Plötzlich ist Kinderkriegen wieder eine nationale Aufgabe. Die Aufforderung zum allgemeinen Gebären bleibt aber verlogen, solange nicht klar ist: Wer mehr Kinder will, muss freundlich zu ihnen sein - auch in Anwaltskanzleien und Zeitungsredaktionen

Es ist wieder Märchenstunde in Deutschland. Die publizistischen Märchenonkel erzählen traurige Geschichten über ein Land, das keine Kinder mehr kriegt. In ihren Märchen spielen egoistische Frauen eine Hauptrolle, denen über die Jahre die Opferbereitschaft abhanden gekommen ist. Diese Frauen weigern sich, ihre nationale Aufgabe zu erfüllen, die darin besteht, die Geburten-Ziffer hinter dem Komma heraufzutreiben und Deutschland so vor dem Aussterben zu bewahren. Ganz so, als wäre die Entscheidung für ein Kind nicht die ur-persönliche Sache von Eltern, sondern ein Dienst an der Gemeinschaft, an der Rentenkasse, an der Nation, am Volk. Schon an dieser Stelle tun die Märchen der Onkel weh.

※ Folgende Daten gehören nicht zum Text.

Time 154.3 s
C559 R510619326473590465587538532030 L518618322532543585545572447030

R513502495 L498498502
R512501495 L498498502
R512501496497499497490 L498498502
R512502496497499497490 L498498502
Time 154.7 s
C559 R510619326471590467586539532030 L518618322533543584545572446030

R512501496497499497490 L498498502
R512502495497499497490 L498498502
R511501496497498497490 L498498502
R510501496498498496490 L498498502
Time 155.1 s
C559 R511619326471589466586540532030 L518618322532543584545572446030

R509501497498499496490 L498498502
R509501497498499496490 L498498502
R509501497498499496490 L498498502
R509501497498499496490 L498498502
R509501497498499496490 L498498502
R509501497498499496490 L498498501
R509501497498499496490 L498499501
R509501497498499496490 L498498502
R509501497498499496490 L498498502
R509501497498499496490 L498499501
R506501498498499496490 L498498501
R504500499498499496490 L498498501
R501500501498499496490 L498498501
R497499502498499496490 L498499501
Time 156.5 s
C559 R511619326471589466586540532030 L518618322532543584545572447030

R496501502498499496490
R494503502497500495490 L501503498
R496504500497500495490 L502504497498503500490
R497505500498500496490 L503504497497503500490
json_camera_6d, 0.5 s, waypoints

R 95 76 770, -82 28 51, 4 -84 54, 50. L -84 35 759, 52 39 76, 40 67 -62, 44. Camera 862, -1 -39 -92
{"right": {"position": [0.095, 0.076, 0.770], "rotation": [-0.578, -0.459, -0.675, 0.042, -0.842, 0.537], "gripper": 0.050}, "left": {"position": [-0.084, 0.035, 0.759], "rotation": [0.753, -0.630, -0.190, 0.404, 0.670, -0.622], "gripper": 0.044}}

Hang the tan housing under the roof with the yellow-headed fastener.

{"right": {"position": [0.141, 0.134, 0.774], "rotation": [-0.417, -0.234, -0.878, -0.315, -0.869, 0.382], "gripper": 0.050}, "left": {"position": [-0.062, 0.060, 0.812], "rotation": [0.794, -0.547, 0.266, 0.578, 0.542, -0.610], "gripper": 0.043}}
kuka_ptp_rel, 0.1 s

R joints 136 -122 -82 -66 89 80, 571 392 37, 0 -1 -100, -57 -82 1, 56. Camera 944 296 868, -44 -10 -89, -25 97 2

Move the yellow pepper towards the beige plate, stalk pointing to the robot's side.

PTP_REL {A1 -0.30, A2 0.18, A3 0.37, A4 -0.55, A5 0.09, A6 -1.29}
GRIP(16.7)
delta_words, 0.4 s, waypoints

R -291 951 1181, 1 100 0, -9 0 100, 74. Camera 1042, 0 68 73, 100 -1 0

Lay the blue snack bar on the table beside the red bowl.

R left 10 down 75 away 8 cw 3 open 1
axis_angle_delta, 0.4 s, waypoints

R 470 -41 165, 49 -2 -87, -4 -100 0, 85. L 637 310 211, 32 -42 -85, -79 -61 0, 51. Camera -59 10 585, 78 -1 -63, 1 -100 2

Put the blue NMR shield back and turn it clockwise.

Nur noch lächerlich ist der anschwellende Baby-Boom-Gesang aber, wenn man sich die Onkel näher ansieht. Sie selbst haben der Nation in der Regel gerade mal ein Kind geschenkt und leben in klassischen Konstellationen: Papi arbeitet, Mami ist zu Hause. Zeitungen und Magazine, die sich lauthals um die kollektive Fortpflanzung bemühen, geben intern jungen Kolleginnen zu verstehen, dass Kinder zwar eine prima Sache sind – aber nicht gerade für eine Redakteurin, die noch etwas werden will. So wie in den Redaktionen geht es auch in Anwaltskanzleien und Krankenhäusern zu. Wohl jeder, der junge, gut ausgebildete Frauen kennt, kann von Einstellungsgesprächen berichten, in denen mehr oder weniger unverblümt gefragt wurde: „Sie wollen doch nicht etwa ein Kind bekommen?“ Das ist das Deutschland, über das wir sprechen sollten.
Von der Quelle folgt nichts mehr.